Na história das Copas do Mundo, a seleção do Panamá teve uma única e memorável participação em 2018, na Rússia. E, ao buscar o maior artilheiro do país no principal torneio de futebol do planeta, a resposta se resume a um nome e um único gol: Felipe Baloy. O ex-zagueiro detém esse recorde absoluto, um feito que ecoa como um dos momentos mais emocionantes da história esportiva panamenha.
O Gol Histórico de Baloy na Rússia 2018
A inédita participação do Panamá em um Mundial colocou a equipe no Grupo G, ao lado de potências europeias. O momento que eternizou o nome de Felipe Baloy ocorreu em 24 de junho de 2018, na cidade de Níjni Novgorod, durante a derrota por 6 a 1 para a forte seleção da Inglaterra. Apesar do placar elástico, o jogo reservava um instante de pura euforia para os panamenhos.
Aos 33 minutos do segundo tempo, após uma cobrança de falta precisa do meio-campista Ricardo Ávila, Felipe Baloy mostrou oportunismo de centroavante. O zagueiro se antecipou à defesa inglesa e finalizou de primeira, sem chances para o goleiro Jordan Pickford. O gol gerou uma catarse absoluta nas arquibancadas e no banco de reservas. Mesmo diante de uma goleada, torcedores e jogadores celebraram o tento como uma grande conquista. Baloy, então com 37 anos, não conteve as lágrimas no gramado, imortalizando seu nome na história do esporte de seu país.
Os Gols do Panamá em Copas do Mundo
Como a nação da América Central disputou o torneio da FIFA somente uma vez, o país balançou as redes em apenas duas ocasiões ao longo de toda a sua trajetória na competição. O primeiro tento foi o chute certeiro de Baloy, e o segundo foi um gol contra a favor do Panamá, também na fase de grupos de 2018, completando o retrospecto oficial no campeonato mundial:
- Felipe Baloy: 1 gol (vs. Inglaterra, 2018)
- Gol contra: 1 gol (vs. Inglaterra, 2018)
Maiores Artilheiros da Seleção Panamenha (Geral)
Saindo do recorte restrito da Copa do Mundo, a lista de maiores goleadores de todos os tempos da equipe caribenha e centro-americana (contabilizando eliminatórias, amistosos oficiais e Copa Ouro) é amplamente dominada por ídolos históricos do país. No entanto, nenhum deles conseguiu marcar em um Mundial, o que ressalta ainda mais o feito de Baloy:
- Luis Tejada: 43 gols
- Blas Pérez: 43 gols
- Gabriel Torres: 23 gols
- Rolando Blackburn: 19 gols
- Roberto Brown: 16 gols
- Ricardo Phillips: 16 gols
Panamá Rumo a 2026: A Busca Por Novos Recordes
Com a classificação assegurada para a Copa do Mundo de 2026, o Panamá desembarcará na América do Norte com plenas chances de expandir suas estatísticas ofensivas. Sob a liderança técnica de Thomas Christiansen, a equipe parou de ser tratada apenas como um azarão para se estabelecer como uma das principais forças esportivas do continente nos dias de hoje.
A seleção atual é baseada em atletas que chegam em ritmo de alta competitividade, a exemplo do meio-campista Adalberto Carrasquilla e dos atacantes veteranos Cecilio Waterman e José Fajardo.
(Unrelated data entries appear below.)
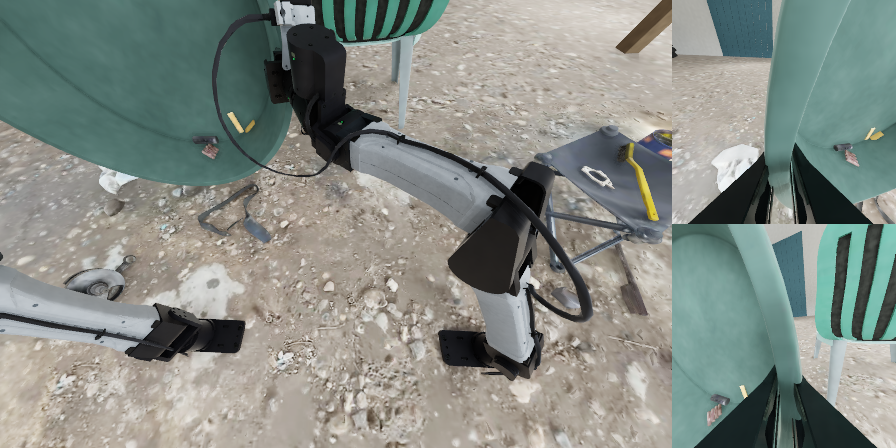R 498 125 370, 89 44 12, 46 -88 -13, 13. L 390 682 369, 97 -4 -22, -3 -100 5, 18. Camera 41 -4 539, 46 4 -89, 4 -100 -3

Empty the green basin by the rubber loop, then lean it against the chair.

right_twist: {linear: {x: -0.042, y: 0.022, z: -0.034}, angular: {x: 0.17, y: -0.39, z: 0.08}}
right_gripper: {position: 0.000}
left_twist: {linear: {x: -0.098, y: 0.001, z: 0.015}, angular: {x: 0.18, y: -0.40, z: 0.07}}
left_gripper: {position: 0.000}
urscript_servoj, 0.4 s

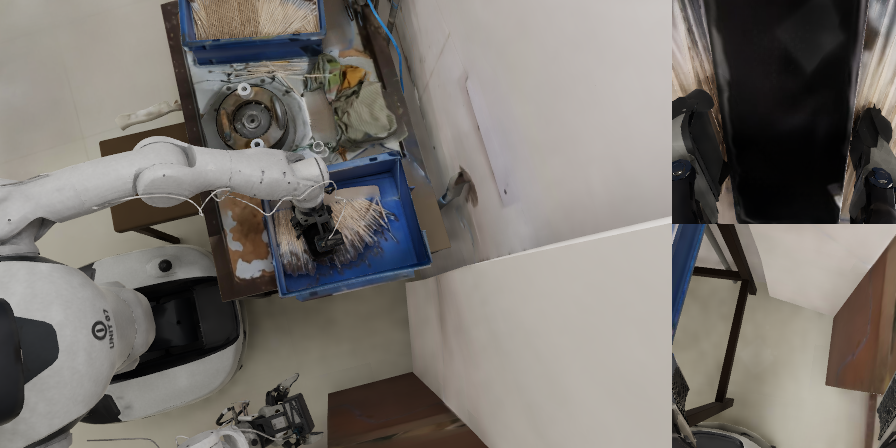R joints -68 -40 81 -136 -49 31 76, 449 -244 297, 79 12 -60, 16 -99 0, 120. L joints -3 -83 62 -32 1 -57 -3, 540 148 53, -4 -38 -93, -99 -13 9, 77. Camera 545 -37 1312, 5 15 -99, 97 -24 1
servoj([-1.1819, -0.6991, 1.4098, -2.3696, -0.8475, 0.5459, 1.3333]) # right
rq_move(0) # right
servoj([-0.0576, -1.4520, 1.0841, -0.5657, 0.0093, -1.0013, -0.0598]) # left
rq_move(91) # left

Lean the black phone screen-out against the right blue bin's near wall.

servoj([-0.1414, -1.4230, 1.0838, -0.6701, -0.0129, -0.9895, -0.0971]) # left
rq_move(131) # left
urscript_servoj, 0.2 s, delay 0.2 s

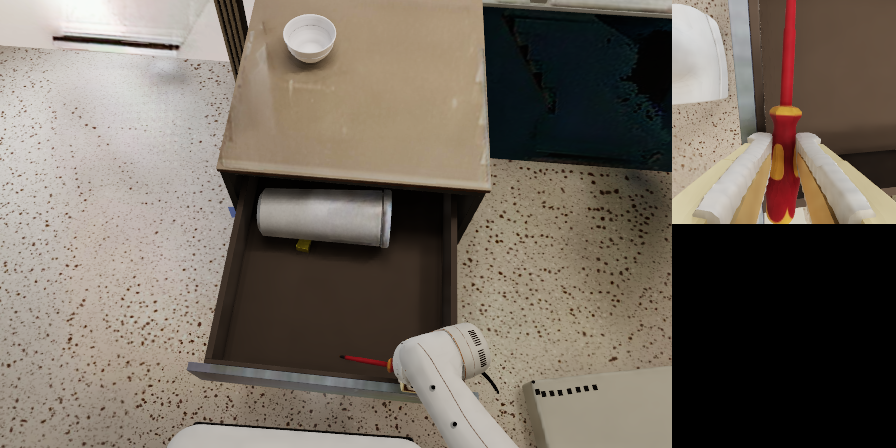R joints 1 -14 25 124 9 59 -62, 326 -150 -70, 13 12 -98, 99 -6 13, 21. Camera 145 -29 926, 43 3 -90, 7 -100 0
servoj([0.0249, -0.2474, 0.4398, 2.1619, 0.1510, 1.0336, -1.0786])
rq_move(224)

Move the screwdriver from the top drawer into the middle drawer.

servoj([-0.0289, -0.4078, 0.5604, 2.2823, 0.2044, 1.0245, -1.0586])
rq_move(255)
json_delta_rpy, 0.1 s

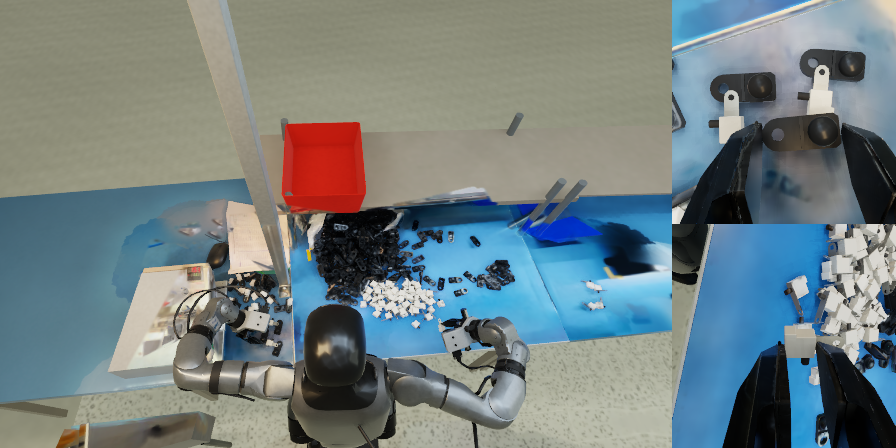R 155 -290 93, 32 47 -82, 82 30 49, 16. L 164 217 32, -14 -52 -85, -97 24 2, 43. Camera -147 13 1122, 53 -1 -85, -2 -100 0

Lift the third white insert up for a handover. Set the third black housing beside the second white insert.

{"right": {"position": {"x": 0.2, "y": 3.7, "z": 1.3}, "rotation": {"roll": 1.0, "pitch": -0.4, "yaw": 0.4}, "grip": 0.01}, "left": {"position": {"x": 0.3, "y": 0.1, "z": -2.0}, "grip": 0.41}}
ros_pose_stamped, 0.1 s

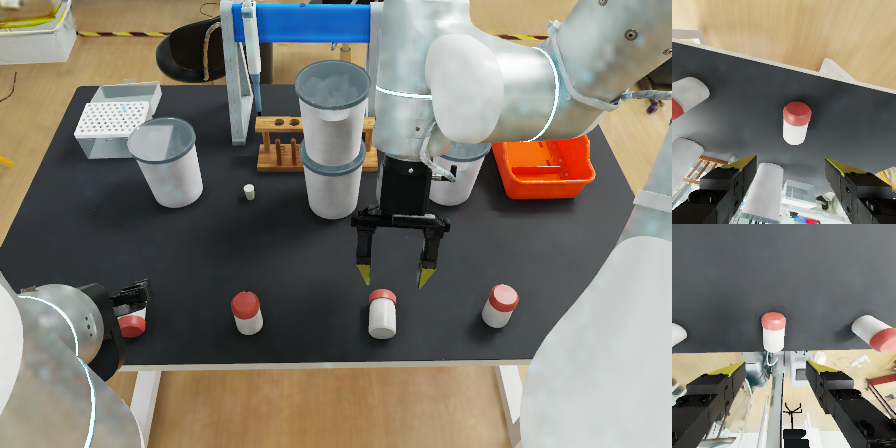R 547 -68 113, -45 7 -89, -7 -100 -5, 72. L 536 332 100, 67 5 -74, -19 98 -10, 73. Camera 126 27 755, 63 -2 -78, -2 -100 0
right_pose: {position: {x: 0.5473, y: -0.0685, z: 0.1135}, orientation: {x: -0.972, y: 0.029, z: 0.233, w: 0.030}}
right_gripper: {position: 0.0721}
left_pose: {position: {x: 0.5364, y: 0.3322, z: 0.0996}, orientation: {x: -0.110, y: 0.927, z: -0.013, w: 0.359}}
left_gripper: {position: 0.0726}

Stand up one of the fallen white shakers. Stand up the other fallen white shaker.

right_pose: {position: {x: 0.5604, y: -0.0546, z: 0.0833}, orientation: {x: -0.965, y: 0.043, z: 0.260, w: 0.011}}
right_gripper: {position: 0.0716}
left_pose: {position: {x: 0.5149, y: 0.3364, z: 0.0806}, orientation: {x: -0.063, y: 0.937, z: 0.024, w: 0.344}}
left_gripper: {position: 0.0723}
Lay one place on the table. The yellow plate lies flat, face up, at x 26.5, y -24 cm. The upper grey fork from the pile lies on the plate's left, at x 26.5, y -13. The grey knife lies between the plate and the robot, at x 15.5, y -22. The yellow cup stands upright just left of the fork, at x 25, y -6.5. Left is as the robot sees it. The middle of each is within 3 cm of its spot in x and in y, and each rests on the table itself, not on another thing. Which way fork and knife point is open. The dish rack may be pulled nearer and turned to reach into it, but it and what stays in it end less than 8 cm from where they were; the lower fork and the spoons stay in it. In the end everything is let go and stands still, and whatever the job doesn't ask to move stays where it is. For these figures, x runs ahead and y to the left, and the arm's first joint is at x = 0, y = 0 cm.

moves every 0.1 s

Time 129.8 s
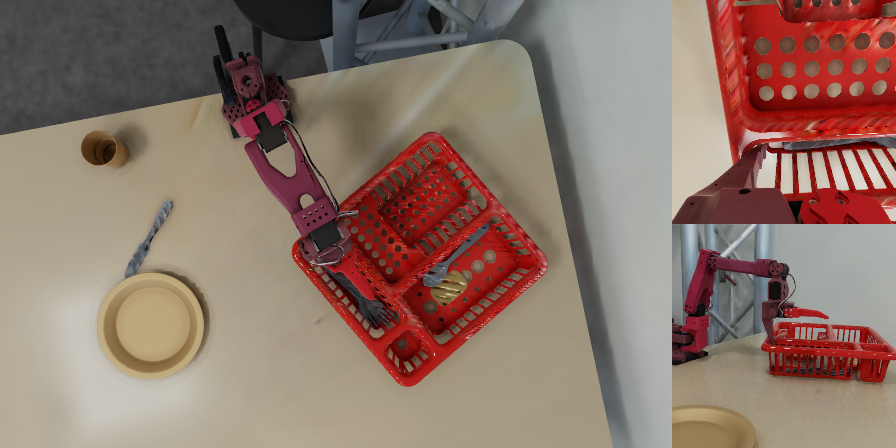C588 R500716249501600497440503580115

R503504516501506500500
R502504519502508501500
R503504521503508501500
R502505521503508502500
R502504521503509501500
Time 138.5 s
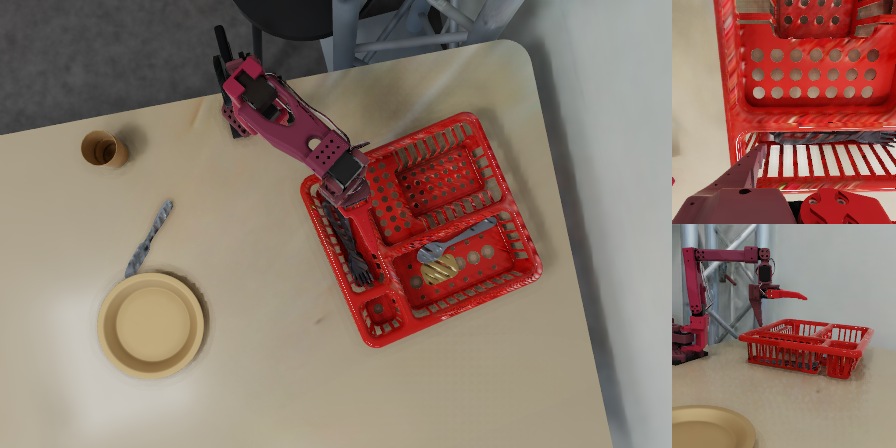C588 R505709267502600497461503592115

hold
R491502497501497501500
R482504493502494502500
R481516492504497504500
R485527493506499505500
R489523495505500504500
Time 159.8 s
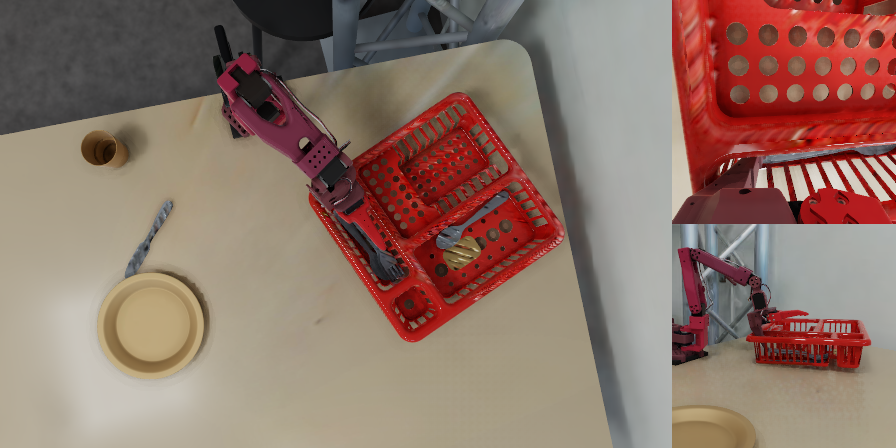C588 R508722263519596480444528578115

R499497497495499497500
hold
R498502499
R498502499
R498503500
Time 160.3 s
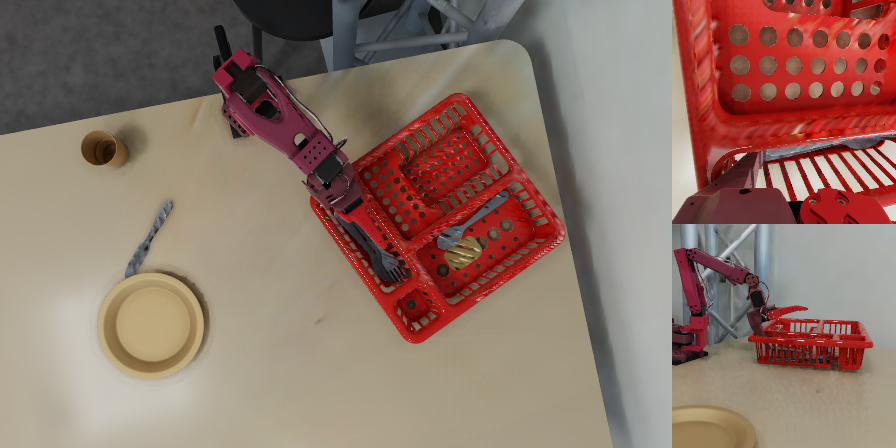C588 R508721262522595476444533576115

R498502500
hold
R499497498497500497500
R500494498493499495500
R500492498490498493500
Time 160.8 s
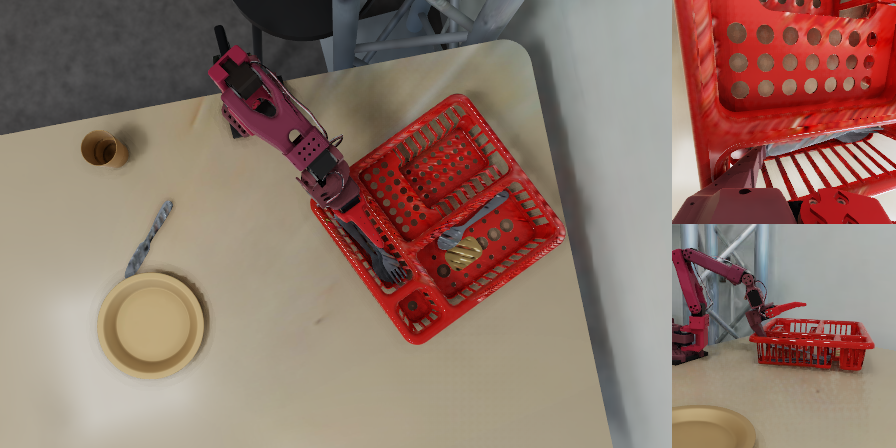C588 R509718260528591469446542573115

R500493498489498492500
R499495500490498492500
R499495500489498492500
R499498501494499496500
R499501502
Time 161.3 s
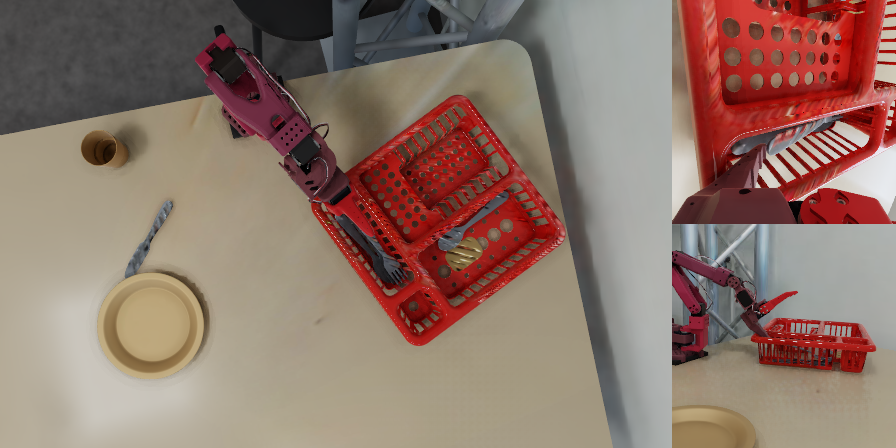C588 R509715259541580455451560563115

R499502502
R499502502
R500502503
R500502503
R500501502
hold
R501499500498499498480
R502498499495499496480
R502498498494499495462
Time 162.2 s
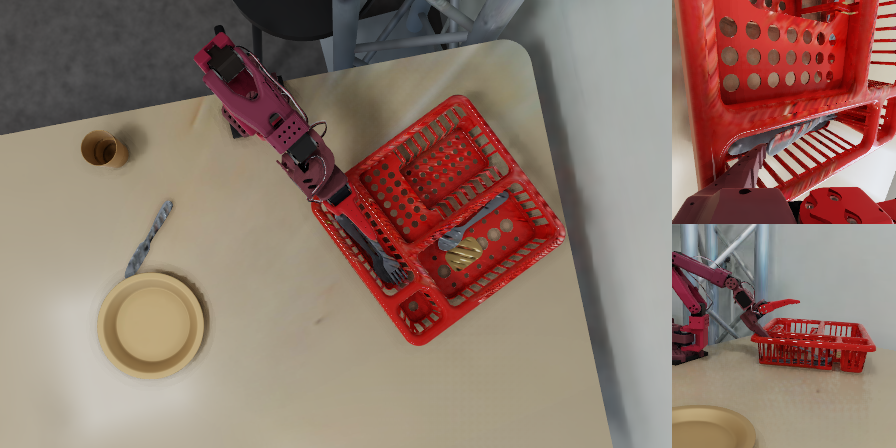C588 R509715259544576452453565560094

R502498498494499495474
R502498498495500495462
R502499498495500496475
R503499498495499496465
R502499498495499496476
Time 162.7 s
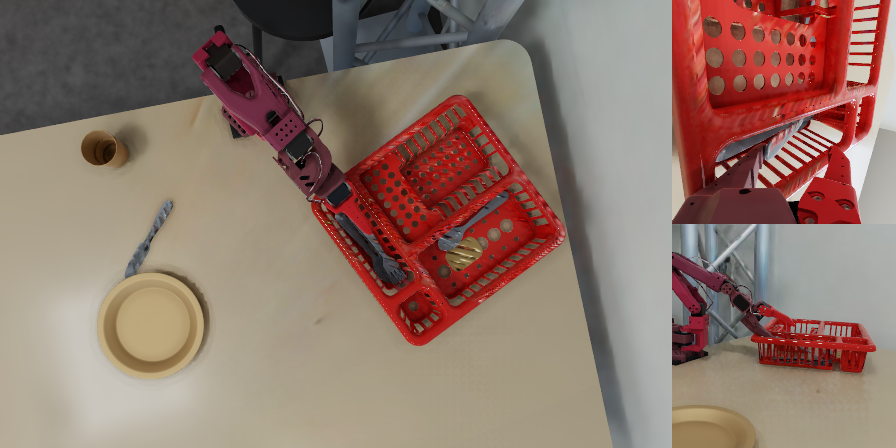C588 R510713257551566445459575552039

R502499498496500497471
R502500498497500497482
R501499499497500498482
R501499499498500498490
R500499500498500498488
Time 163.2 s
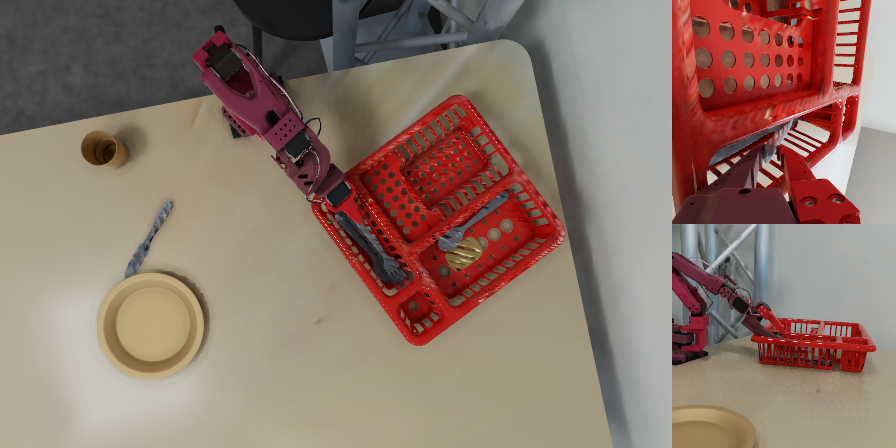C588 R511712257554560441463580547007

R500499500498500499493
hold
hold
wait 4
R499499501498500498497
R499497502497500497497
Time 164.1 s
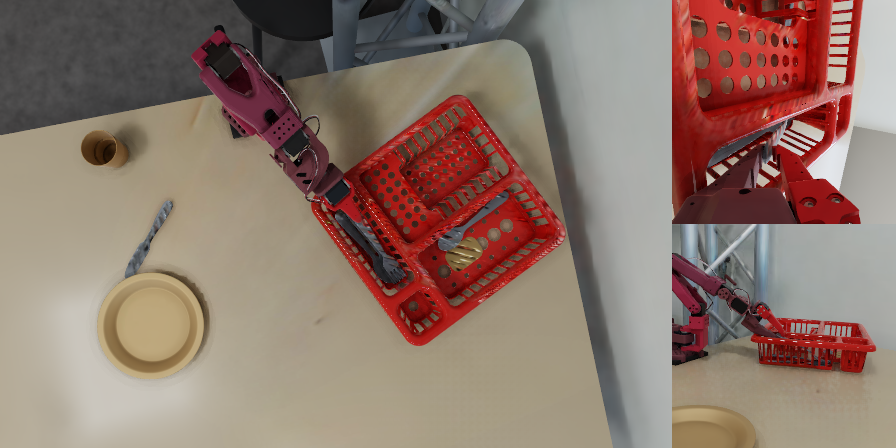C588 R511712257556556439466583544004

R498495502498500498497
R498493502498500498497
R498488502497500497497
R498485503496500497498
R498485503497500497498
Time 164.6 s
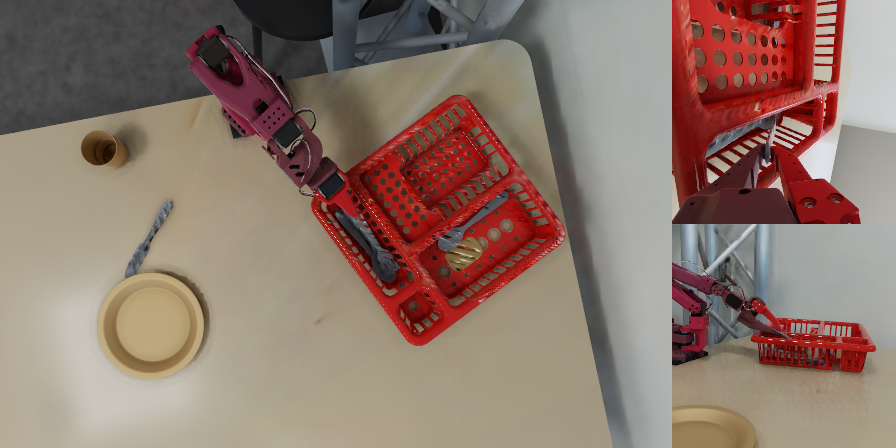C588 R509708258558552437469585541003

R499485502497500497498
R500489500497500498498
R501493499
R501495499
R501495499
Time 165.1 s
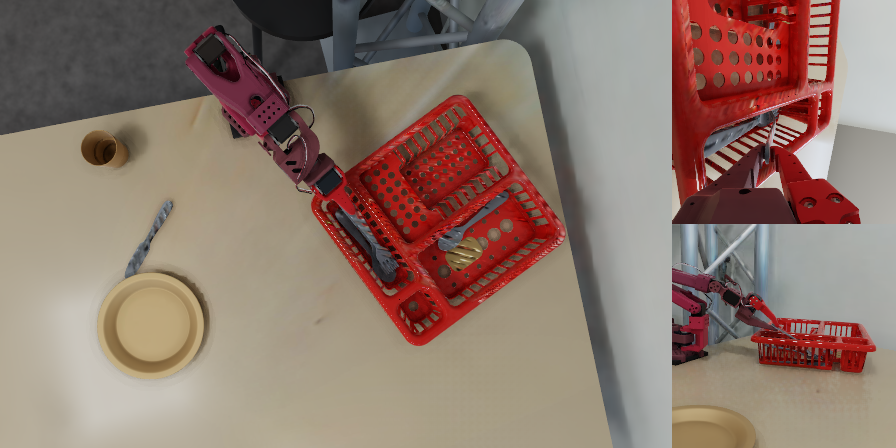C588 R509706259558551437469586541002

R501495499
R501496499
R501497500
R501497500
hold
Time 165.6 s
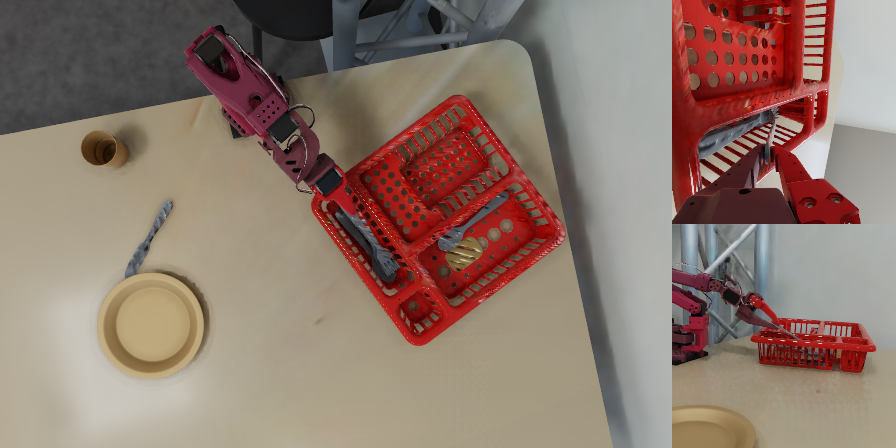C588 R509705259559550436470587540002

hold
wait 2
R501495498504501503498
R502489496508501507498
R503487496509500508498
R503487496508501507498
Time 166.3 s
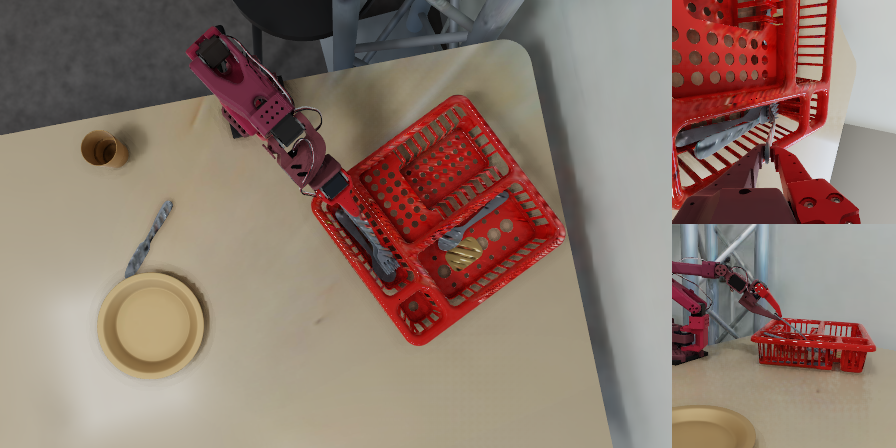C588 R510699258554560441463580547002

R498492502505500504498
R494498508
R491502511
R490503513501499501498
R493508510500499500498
O grupo iniciará o torneio com uma meta tática bastante objetiva: anotar o segundo gol de um atleta panamenho na competição e, dependendo do volume de jogo na fase de grupos, ultrapassar a marca solitária estabelecida por Baloy há exatos oito anos.
A herança deixada pelo chute de Felipe Baloy transcende a leitura fria de uma eliminação com placar elástico. Aquele desvio certeiro apagou o peso de décadas de campanhas frustradas nas Eliminatórias da Concacaf e provou que a equipe poderia atuar no maior palco do planeta. Para os jogadores que vestirão a camisa vermelha no novo torneio, o objetivo é converter a celebração de um tento isolado em desempenhos perigosos contra a elite internacional.